Ruggero Deodato se inició en el cine como asistente de Roberto Rossellini, diría que después de que él aprendió el realismo. Incursionó sin éxito en variedad de géneros, hasta que se decantó por lo violento con “Uomini si nasce poliziotti si muore” (1976), cinta policial con dosis adicionales de crueldad visual. Después dirigió “Ultimo mondo cannibale” (1977), la secuela del filme de Lenzi que el propio Lenzi anteriormente había rechazado dirigir, por el sueldo ofrecido. El resultado llamó la atención de los aficionados al cine sangriento y, consecuentemente, de los productores, que vendrían de otros países para poner frente a Deodato el dinero suficiente para hacer otra película de ese tipo. Al principio Deodato no estaba complacido con repetirse, pero encontró una manera de replantear el cuento de caníbales y hacer que funcione mejor que antes. Entonces viajó a la selva de Colombia.

¿Hay algo más que admirar en “Cannibal Holocaust” aparte de su semblante descarnado? Además de la conmoción estomacal inicial, el filme acribilla con un comentario mordaz: ¿Quién es más “salvaje”? ¿Serán los reporteros occidentales -dispuestos a cualquier bajeza con tal de obtener imágenes sensacionales- o los silvestres antropófagos del Tercer Mundo? El cuestionamiento no habría sido tan desconcertante (después de todo, no era ninguna novedad) si la película no hubiera recurrido a recursos tan cuestionables como los que hace escarnio. Existe un cinismo recurrente en este tipo de cine, sobre todo si se maquilla de documental, según el cual la crítica a la violencia resulta una justificación para mostrarla. Deodato no era ajeno a este cinismo, no olvidemos que su objetivo principal era hacer otra rentable cinta de caníbales. No obstante, esta vez compuso una historia de depravación del documentalista occidental, donde la aparición del caníbal -al final de cuentas, un tema secundario- viene a ser una especie de castigo de la naturaleza. Por otra parte, Deodato ha señalado que la escritura de este filme estuvo influida por la impresión que le causó la prensa carnicera en su cobertura de los atentados de las Brigadas Rojas, grupo subversivo que golpeó Italia por esos años.
Si bien el "comentario" de “Cannibal Holocaust” puede ser dudoso, no podemos decir lo mismo de su grado de realismo. Deodato logró una mentira muy persuasiva sobre la base base de escenificaciones filmadas con estilo documental y un salpicado de material verídico que inquieta al espectador más curtido: imágenes de ejecuciones de hombres y animales. Para redondear la conmoción, dicen que el ingenioso recurso narrativo del “material encontrado” fue inventado por esta película. Es decir, parte sustancial de la historia es contada a través del registro recuperado de quien murió cámara en mano. El siniestro según la caja negra. Este recurso fue utilizado posteriormente por otras películas de horror, comenzando con “The Blair Witch Proyect” (1999), que en los comienzos de Internet llamó la atención con prácticamente el mismo tipo de campaña publicitaria empleada por “Cannibal Holocaust” en su momento.

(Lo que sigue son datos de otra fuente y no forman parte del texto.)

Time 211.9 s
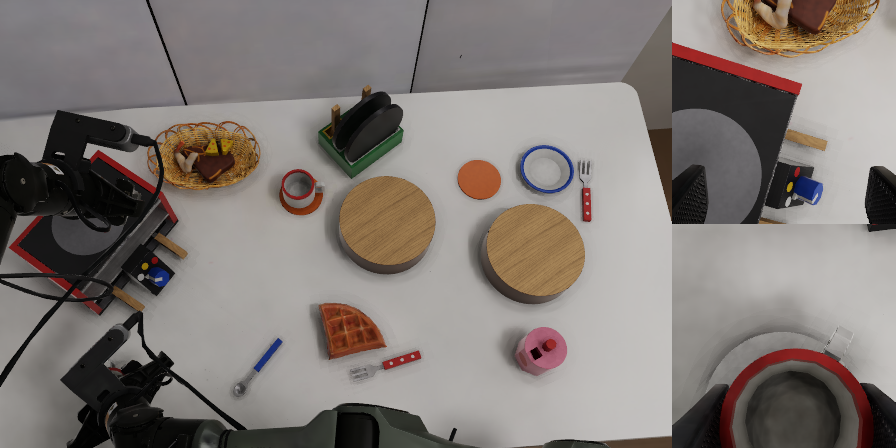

El material encontrado pertenece a Alan Yates y su equipo, documentalistas voraces y descerebrados. Lo último que se supo de ellos es que se internaron en la Amazonía en busca de un remoto remanente del canibalismo, y al parecer lo encontraron pues no regresaron. Entonces el antrópologo Monroe decide ir tras sus pasos y, con ayuda de un militar y un guía, entiende que la selva es un lugar brutal donde hay que matar para comer y donde los errores cuestan la vida. Después de un tortuoso periplo -y a cambio de un prisionero- logran que los nativos les indiquen el camino a la aldea de los Yanomamo, conocidos por comerse a sus enemigos. Al fin los encuentran: una tribu esperpéntica que habita los árboles y la tierra. Luego de merendar con ellos una víscera cruda -posiblemente humana- que le invitan, Monroe logra seducirlos con una grabadora de voz. A cambio del artefacto, los nativos le entregan los carretes de película de los desaparecidos.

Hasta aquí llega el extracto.